Penggunaan AI dalam Pemilu, yang Menggembirakan dan Menakutkan
Sabtu, 03 Februari 2024 - 10:26 WIB
Permasalahan dalam strategi tersebut adalah pada sifat kampanye yang terselubung dan pesan politik yang tidak tulus. Misalnya pemilih lawan akan mendapatkan pesan khusus sesuai prediksi akan kerentanan mereka terhadap pendapat.
Strategi ini akan cocok untuk presiden yang memiliki janji kampanye yang fleksibel. Kuncinya hanyalah menemukan pemicu emosional bagi setiap orang untuk mengambil suatu tindakan.

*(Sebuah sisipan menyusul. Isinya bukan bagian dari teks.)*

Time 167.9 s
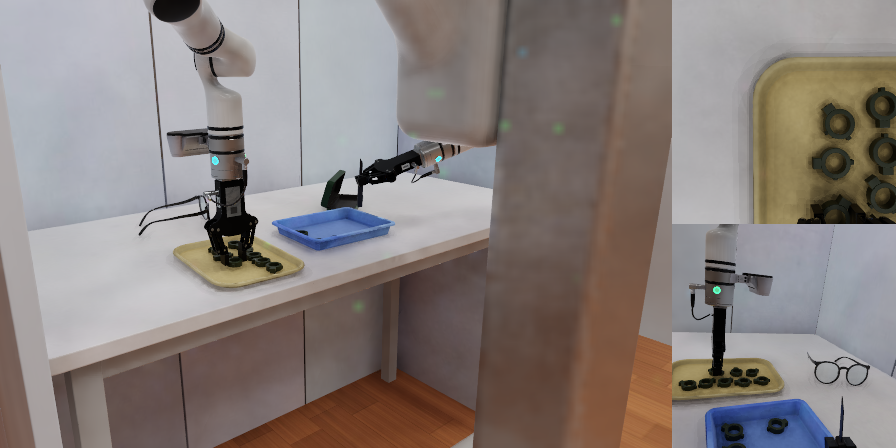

Dampak buruk AI yang perlu juga dicermati adalah perang informasi propaganda berskala besar yang tidak akan bagus untuk kedaulatan suatu negara. Jika metode ini terus digunakan secara tidak benar untuk propaganda, memanipulasi pemilih dan penggunaan secara tidak benar lainya akan menimbulkan perpecahan dan mengancam kedaulatan suatu negara.
Foto:Tiktok @partainasdem
Propaganda ini misalnya adalah penggunaan bot untuk penyebaran #MacronLeaks ke media sosial beberapa hari sebelum pemilihan Presiden Prancis. Mereka menyebarkan laporan palsu pada platform Facebook dan X untuk membangun narasi dan persepsi pengguna media sosial bahwa Emmanuel Macron adalah seorang penipu dan munafik. Hal tersebut merupakan strategi untuk mendorong topik yang sedang tren dan mendominasi di media sosial.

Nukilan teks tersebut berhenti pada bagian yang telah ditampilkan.